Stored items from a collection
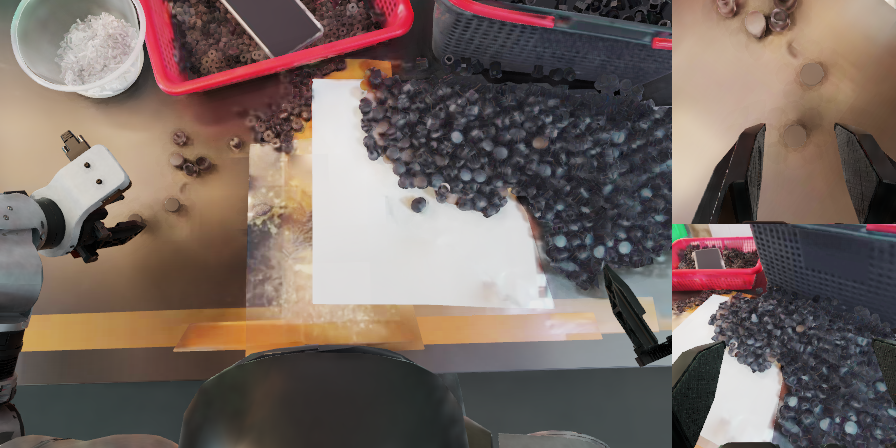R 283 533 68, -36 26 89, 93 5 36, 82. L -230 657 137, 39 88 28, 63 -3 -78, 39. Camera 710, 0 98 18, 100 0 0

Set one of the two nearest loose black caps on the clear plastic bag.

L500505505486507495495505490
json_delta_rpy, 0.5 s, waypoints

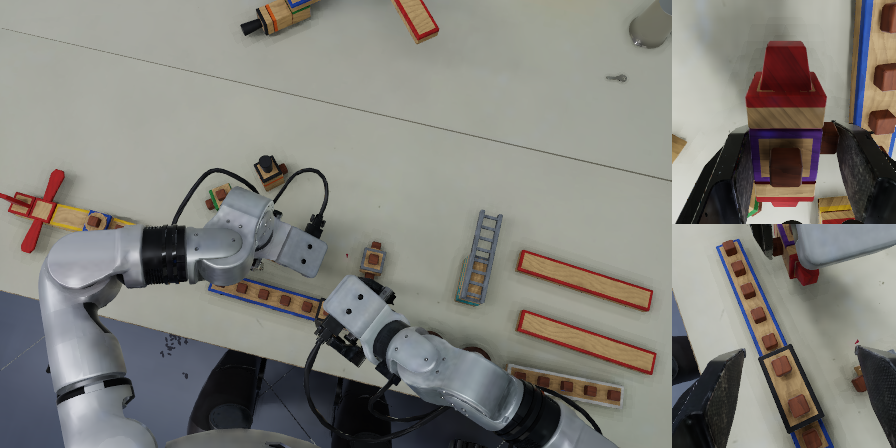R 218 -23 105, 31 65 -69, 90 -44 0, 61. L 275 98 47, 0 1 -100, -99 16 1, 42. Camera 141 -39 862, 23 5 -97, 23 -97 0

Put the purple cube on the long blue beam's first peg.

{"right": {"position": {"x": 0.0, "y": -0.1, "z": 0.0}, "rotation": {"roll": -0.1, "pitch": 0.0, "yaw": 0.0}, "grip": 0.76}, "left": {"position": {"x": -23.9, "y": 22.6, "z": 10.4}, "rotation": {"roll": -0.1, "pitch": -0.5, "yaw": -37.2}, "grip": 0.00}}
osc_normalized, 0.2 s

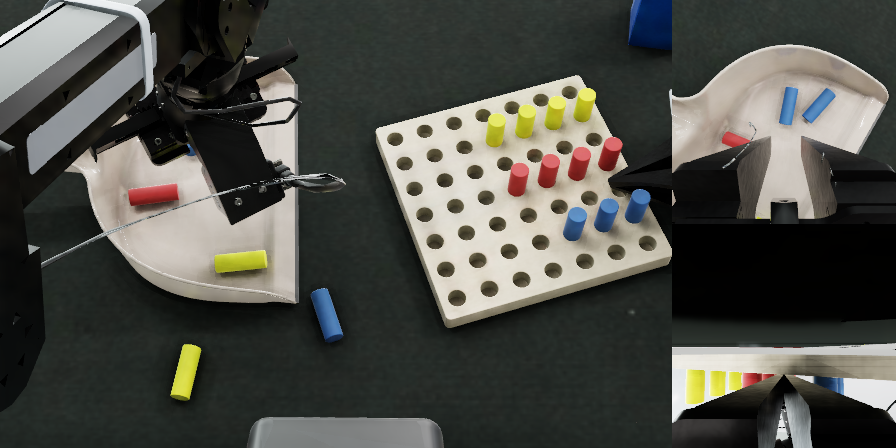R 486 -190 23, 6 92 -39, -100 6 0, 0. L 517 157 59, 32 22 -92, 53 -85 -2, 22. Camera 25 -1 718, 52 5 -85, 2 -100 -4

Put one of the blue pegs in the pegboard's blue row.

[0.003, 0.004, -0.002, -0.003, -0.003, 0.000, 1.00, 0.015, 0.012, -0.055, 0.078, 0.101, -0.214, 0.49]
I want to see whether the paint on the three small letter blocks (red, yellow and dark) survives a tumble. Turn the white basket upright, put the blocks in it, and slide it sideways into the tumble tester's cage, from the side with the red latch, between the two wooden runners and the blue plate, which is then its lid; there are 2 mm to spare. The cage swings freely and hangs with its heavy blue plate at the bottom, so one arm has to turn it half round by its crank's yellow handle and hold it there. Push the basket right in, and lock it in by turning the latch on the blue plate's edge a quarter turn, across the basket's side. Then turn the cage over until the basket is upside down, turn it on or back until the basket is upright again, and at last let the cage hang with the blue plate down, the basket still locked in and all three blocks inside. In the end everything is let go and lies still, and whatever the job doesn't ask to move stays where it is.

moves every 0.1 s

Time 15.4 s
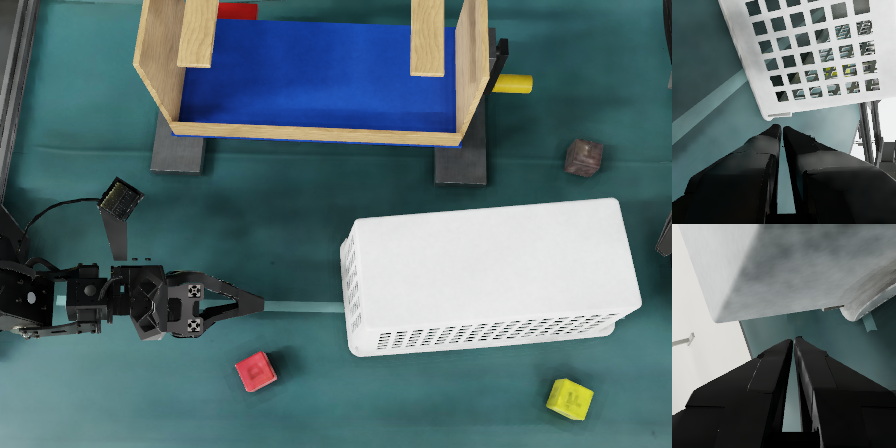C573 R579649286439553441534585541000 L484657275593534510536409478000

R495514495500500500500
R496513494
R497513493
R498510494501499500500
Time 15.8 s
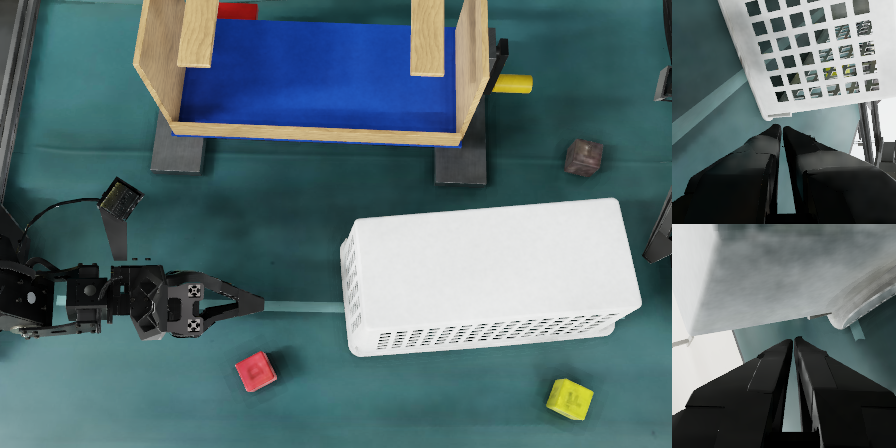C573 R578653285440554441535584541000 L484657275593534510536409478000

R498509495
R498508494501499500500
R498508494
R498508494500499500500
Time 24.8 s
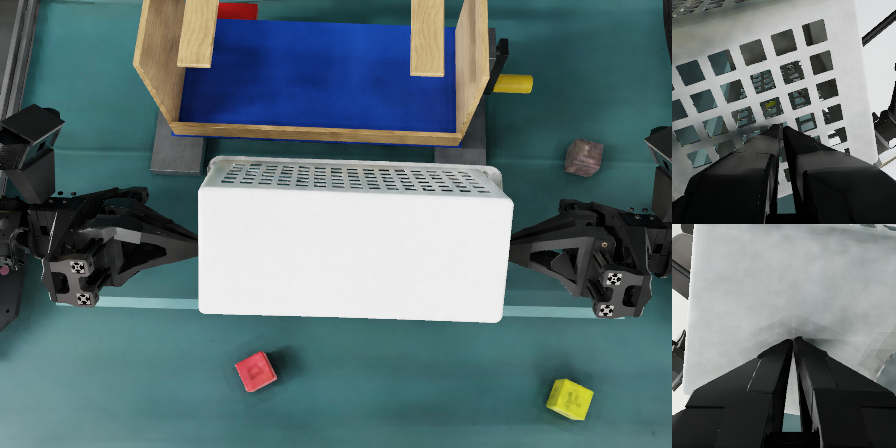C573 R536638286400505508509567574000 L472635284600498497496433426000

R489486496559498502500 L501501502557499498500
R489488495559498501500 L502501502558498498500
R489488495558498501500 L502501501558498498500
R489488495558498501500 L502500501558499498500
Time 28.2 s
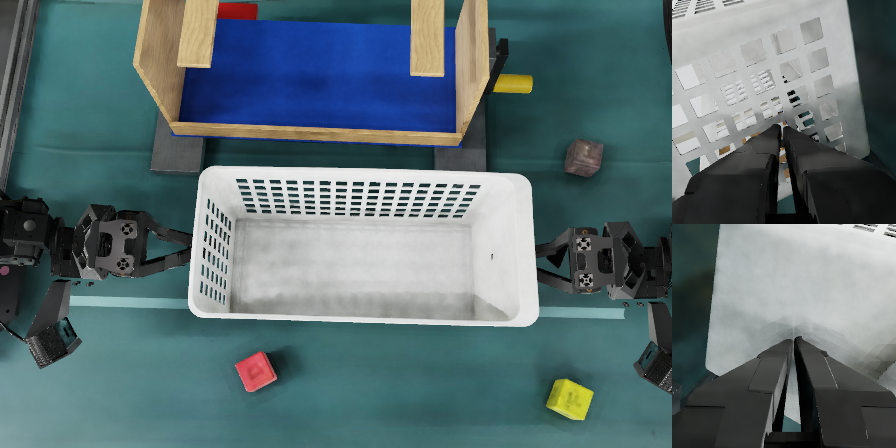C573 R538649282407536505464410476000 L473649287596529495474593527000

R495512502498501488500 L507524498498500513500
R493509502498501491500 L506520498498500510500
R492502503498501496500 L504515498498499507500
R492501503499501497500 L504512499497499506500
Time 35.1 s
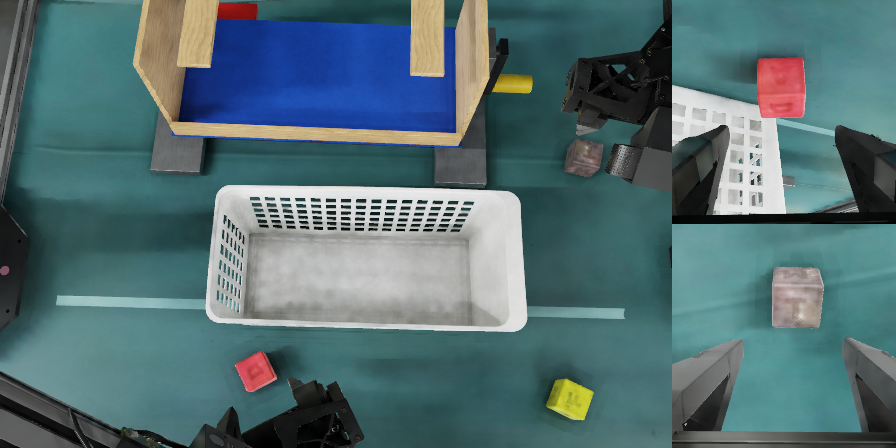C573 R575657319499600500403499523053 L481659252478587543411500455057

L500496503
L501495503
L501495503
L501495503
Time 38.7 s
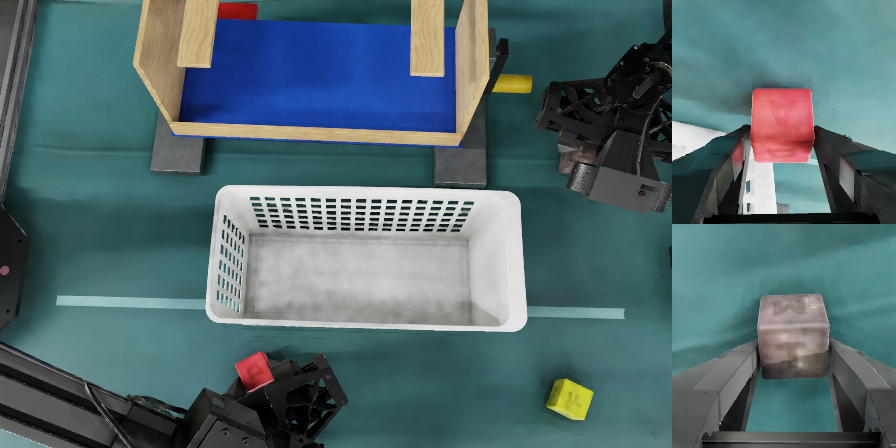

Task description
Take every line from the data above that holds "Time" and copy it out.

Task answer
Time 15.4 s
Time 15.8 s
Time 24.8 s
Time 28.2 s
Time 35.1 s
Time 38.7 s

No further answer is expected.